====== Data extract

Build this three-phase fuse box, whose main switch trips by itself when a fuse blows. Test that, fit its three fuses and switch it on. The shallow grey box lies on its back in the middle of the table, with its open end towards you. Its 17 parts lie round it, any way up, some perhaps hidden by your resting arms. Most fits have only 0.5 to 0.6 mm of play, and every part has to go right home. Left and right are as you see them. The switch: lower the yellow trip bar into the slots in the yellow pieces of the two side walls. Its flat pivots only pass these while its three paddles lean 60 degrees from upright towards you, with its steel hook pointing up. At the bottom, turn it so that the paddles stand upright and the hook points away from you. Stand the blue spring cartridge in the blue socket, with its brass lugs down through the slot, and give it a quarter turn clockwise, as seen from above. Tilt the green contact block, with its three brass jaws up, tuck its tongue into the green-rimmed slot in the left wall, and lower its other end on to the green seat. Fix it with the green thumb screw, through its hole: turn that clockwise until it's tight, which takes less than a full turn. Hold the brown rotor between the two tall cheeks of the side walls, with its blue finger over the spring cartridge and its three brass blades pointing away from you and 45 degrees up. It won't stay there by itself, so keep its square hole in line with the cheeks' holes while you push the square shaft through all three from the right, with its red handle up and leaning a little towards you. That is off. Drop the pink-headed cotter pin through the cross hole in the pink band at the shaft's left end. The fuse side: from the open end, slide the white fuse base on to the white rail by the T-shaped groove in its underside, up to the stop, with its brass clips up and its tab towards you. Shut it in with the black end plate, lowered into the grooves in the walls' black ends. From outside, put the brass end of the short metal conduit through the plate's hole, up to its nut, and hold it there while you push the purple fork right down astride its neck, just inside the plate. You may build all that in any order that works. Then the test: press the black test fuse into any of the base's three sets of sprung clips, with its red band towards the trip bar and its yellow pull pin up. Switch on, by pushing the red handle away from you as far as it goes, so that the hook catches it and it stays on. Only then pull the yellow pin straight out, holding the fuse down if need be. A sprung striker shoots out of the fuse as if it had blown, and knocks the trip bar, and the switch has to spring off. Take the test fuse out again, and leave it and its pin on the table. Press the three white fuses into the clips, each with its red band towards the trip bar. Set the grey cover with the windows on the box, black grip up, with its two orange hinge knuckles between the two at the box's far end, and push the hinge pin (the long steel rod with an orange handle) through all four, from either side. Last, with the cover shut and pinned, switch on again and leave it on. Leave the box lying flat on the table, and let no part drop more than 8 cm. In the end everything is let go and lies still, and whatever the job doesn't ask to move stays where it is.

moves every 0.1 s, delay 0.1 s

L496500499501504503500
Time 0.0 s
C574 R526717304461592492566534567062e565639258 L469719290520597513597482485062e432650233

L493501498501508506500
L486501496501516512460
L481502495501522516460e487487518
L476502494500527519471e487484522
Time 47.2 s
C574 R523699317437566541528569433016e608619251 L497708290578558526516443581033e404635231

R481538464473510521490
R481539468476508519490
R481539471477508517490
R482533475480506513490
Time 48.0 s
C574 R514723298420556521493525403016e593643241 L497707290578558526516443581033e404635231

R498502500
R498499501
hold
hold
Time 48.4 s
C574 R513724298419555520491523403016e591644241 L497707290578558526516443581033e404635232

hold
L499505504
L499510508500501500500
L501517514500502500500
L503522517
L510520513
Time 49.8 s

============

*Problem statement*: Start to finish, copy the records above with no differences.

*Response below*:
Build this three-phase fuse box, whose main switch trips by itself when a fuse blows. Test that, fit its three fuses and switch it on. The shallow grey box lies on its back in the middle of the table, with its open end towards you. Its 17 parts lie round it, any way up, some perhaps hidden by your resting arms. Most fits have only 0.5 to 0.6 mm of play, and every part has to go right home. Left and right are as you see them. The switch: lower the yellow trip bar into the slots in the yellow pieces of the two side walls. Its flat pivots only pass these while its three paddles lean 60 degrees from upright towards you, with its steel hook pointing up. At the bottom, turn it so that the paddles stand upright and the hook points away from you. Stand the blue spring cartridge in the blue socket, with its brass lugs down through the slot, and give it a quarter turn clockwise, as seen from above. Tilt the green contact block, with its three brass jaws up, tuck its tongue into the green-rimmed slot in the left wall, and lower its other end on to the green seat. Fix it with the green thumb screw, through its hole: turn that clockwise until it's tight, which takes less than a full turn. Hold the brown rotor between the two tall cheeks of the side walls, with its blue finger over the spring cartridge and its three brass blades pointing away from you and 45 degrees up. It won't stay there by itself, so keep its square hole in line with the cheeks' holes while you push the square shaft through all three from the right, with its red handle up and leaning a little towards you. That is off. Drop the pink-headed cotter pin through the cross hole in the pink band at the shaft's left end. The fuse side: from the open end, slide the white fuse base on to the white rail by the T-shaped groove in its underside, up to the stop, with its brass clips up and its tab towards you. Shut it in with the black end plate, lowered into the grooves in the walls' black ends. From outside, put the brass end of the short metal conduit through the plate's hole, up to its nut, and hold it there while you push the purple fork right down astride its neck, just inside the plate. You may build all that in any order that works. Then the test: press the black test fuse into any of the base's three sets of sprung clips, with its red band towards the trip bar and its yellow pull pin up. Switch on, by pushing the red handle away from you as far as it goes, so that the hook catches it and it stays on. Only then pull the yellow pin straight out, holding the fuse down if need be. A sprung striker shoots out of the fuse as if it had blown, and knocks the trip bar, and the switch has to spring off. Take the test fuse out again, and leave it and its pin on the table. Press the three white fuses into the clips, each with its red band towards the trip bar. Set the grey cover with the windows on the box, black grip up, with its two orange hinge knuckles between the two at the box's far end, and push the hinge pin (the long steel rod with an orange handle) through all four, from either side. Last, with the cover shut and pinned, switch on again and leave it on. Leave the box lying flat on the table, and let no part drop more than 8 cm. In the end everything is let go and lies still, and whatever the job doesn't ask to move stays where it is.

moves every 0.1 s, delay 0.1 s

L496500499501504503500
Time 0.0 s
C574 R526717304461592492566534567062e565639258 L469719290520597513597482485062e432650233

L493501498501508506500
L486501496501516512460
L481502495501522516460e487487518
L476502494500527519471e487484522
Time 47.2 s
C574 R523699317437566541528569433016e608619251 L497708290578558526516443581033e404635231

R481538464473510521490
R481539468476508519490
R481539471477508517490
R482533475480506513490
Time 48.0 s
C574 R514723298420556521493525403016e593643241 L497707290578558526516443581033e404635231

R498502500
R498499501
hold
hold
Time 48.4 s
C574 R513724298419555520491523403016e591644241 L497707290578558526516443581033e404635232

hold
L499505504
L499510508500501500500
L501517514500502500500
L503522517
L510520513
Time 49.8 s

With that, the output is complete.